Matrix H and$\overrightarrow{\mathrm{A}}$ are described in detail by Pigeon et al., 2003. The anthropometric data were related to the height (1.78 m) and mass (80 kg) of the model according to the literature. Segment length (L), expressed as a percentage of body height, was drawn from[27]. Segment mass (m), moment of inertia (I) and distance to the centre of mass from the proximal joint (r) were computed from Dempster’s table[28].

To predict joint angles from the torques (i.e., forward dynamics), Equation 5 was inverted.

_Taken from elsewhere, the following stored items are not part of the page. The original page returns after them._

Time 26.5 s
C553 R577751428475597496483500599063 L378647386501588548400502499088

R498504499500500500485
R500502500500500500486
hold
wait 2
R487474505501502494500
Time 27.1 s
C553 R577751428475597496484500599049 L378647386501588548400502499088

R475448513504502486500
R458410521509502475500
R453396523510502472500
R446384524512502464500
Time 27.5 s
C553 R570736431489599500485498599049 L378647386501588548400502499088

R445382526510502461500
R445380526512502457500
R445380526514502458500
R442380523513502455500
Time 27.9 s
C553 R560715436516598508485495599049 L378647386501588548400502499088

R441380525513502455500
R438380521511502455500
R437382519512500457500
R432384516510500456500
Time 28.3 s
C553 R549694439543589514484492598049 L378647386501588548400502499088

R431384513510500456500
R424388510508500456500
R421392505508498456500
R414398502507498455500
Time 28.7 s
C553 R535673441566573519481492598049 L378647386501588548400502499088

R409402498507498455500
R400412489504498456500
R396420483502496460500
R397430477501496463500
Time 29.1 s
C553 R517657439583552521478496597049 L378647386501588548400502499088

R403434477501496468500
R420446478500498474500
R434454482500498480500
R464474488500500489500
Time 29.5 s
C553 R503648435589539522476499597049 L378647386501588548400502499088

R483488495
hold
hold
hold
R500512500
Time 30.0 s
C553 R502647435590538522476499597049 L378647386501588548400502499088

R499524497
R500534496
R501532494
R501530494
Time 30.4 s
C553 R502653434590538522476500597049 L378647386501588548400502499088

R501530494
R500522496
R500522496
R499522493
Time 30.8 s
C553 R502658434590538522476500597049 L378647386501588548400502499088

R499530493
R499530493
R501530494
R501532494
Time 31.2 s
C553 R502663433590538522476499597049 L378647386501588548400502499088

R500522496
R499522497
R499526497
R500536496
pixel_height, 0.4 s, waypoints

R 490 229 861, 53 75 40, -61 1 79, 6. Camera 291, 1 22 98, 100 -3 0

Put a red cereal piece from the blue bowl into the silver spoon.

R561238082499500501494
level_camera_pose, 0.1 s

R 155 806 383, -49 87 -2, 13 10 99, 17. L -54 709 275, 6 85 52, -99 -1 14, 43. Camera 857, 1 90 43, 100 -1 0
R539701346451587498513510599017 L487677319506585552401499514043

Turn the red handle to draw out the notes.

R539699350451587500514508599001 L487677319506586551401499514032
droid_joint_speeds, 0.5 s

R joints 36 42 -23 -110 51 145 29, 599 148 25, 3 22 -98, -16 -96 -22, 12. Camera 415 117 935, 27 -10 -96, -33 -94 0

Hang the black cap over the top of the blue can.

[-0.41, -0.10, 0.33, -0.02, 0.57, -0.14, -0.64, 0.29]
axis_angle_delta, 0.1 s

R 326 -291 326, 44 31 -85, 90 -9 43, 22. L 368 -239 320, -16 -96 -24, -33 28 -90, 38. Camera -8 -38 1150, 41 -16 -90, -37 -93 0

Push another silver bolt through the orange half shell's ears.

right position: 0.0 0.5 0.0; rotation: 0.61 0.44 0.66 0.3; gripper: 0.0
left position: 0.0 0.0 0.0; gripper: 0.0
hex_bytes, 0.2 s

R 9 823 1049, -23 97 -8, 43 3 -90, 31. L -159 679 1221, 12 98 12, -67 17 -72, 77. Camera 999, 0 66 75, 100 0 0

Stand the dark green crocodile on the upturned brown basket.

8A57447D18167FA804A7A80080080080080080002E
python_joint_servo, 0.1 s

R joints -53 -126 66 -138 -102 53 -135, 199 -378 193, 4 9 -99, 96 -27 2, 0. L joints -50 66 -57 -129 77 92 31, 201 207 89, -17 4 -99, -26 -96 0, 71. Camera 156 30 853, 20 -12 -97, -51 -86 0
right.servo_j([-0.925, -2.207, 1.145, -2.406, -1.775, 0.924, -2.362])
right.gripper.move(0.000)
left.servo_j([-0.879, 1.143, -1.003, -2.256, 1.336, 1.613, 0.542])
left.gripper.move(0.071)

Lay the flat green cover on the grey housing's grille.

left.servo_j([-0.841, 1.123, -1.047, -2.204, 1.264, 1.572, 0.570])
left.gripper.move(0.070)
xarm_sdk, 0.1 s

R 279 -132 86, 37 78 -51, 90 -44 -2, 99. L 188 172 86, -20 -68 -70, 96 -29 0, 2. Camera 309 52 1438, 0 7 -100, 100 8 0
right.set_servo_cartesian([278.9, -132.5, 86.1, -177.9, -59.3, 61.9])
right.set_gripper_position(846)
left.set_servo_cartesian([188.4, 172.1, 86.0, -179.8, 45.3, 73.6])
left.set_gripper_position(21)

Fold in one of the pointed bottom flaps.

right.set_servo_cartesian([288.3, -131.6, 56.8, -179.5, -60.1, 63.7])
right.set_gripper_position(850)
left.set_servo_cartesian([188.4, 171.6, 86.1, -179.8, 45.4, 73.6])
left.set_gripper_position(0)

$$\overrightarrow{\ddot{\theta }}=H^{-1}\left(\overrightarrow{\tau }-\overrightarrow{A}\right)$$

(6)

Shoulder and elbow joint torques (i.e., Coriolis, centripetal, inertial interaction and normal inertial torques) were calculated (i.e., inverse dynamics, Equation 7) in relation to the underestimation of trunk rotation kinematics (the hats over${\widehat{\ddot{\theta }}}_3$ and${\widehat{\dot{\theta }}}_3$ indicate that the underestimated torso kinematics were used to calculate either joint torques (Equation 7) or angular kinematics (Equation 8)):

$$\begin{array}{l}\widehat{\ddot{\theta }}=\left[\begin{array}{c}\hfill {\ddot{\theta }}_1\hfill \\ \hfill {\ddot{\theta }}_2\hfill \\ \hfill {\widehat{\ddot{\theta }}}_3\hfill \end{array}\right]\mathrm{and}\mathrm{in}\\ \hfill \widehat{\overrightarrow{A}}=\left(\begin{array}{c}\hfill h_3{\widehat{\dot{\theta }}}_3^2+h_4{\dot{\theta }}_2^2+2h_4{\widehat{\dot{\theta }}}_3{\dot{\theta }}_2+2h_4{\dot{\theta }}_1{\dot{\theta }}_1\hfill \\ \hfill h_5{\widehat{\dot{\theta }}}_3^2+h_6{\dot{\theta }}_1^2+2h_6{\widehat{\dot{\theta }}}_3{\dot{\theta }}_1\hfill \\ \hfill h_1{\dot{\theta }}_1^2+h_2{\dot{\theta }}_2^2+2h_1{\widehat{\dot{\theta }}}_3{\dot{\theta }}_1+2h_2{\widehat{\dot{\theta }}}_3{\dot{\theta }}_2+2h_2{\dot{\theta }}_1{\dot{\theta }}_2\hfill \end{array}\right)\hfill \end{array}$$

$$\widehat{\overrightarrow{\tau }}=H\widehat{\overrightarrow{\ddot{\theta }}}+\widehat{\overrightarrow{A}}$$

(7)

From Equation 7, the predicted shoulder and elbow joint torques were altered due to the underestimation of torso rotation. Thereafter, these altered joint torques ($\widehat{\overrightarrow{\tau }}$) were used in equation 8 as input into the forward dynamic equation to determine elbow and shoulder joint kinematics:

$$\overrightarrow{\ddot{\theta }}=H^{-1}\left(\widehat{\overrightarrow{\tau }}-\overrightarrow{A}\right)$$

(8)

Then, from the elbow and shoulder joint angular kinematics, hand trajectories were determined using forward kinematics.

Results

Although it was expected that the net shoulder and elbow joint torques would be altered when reaching during torso rotation (to avoid hand trajectory deviation and ensure accurate reaching), it remained to be determined how the net joint torques would be altered and whether these changes would depend on the direction of torso rotation. To our knowledge, no study has calculated the change in net shoulder and elbow joint torques that allow for accurate reaching movements during counter clockwise and clockwise torso rotations. The outcomes of the biomechanical model revealed that regardless of the direction of torso rotation, the increase in net shoulder joint torque was much larger than the increase in net elbow joint torque (Figure 4 - upper panels). For instance, the mean changes in net torques (i.e., root mean square value of the difference between the torque during torso rotation compared to the torque in the absence of torso rotation: Figure 4 – lower panels) during counter clockwise rotation were 7.93 Nm and 1.59 Nm the for shoulder and elbow joints, respectively. During clockwise rotation, the computed torque changes were 7.48 Nm (shoulder) and 1.13 Nm (elbow). Overall, the increase in both net torques secondary to torso rotation was similar and did not depend upon the direction of the rotation.

Figure 4

Net shoulder and elbow joint torques required to reach the target in the absence of torso rotation (Shoulder and Elbow lines) and during counter clockwise (left upper panel) or clockwise rotations (right upper panel). Root mean square (RMS) of net shoulder and elbow joint torques for counter clockwise (left lower panel) and clockwise (right lower panel) rotations.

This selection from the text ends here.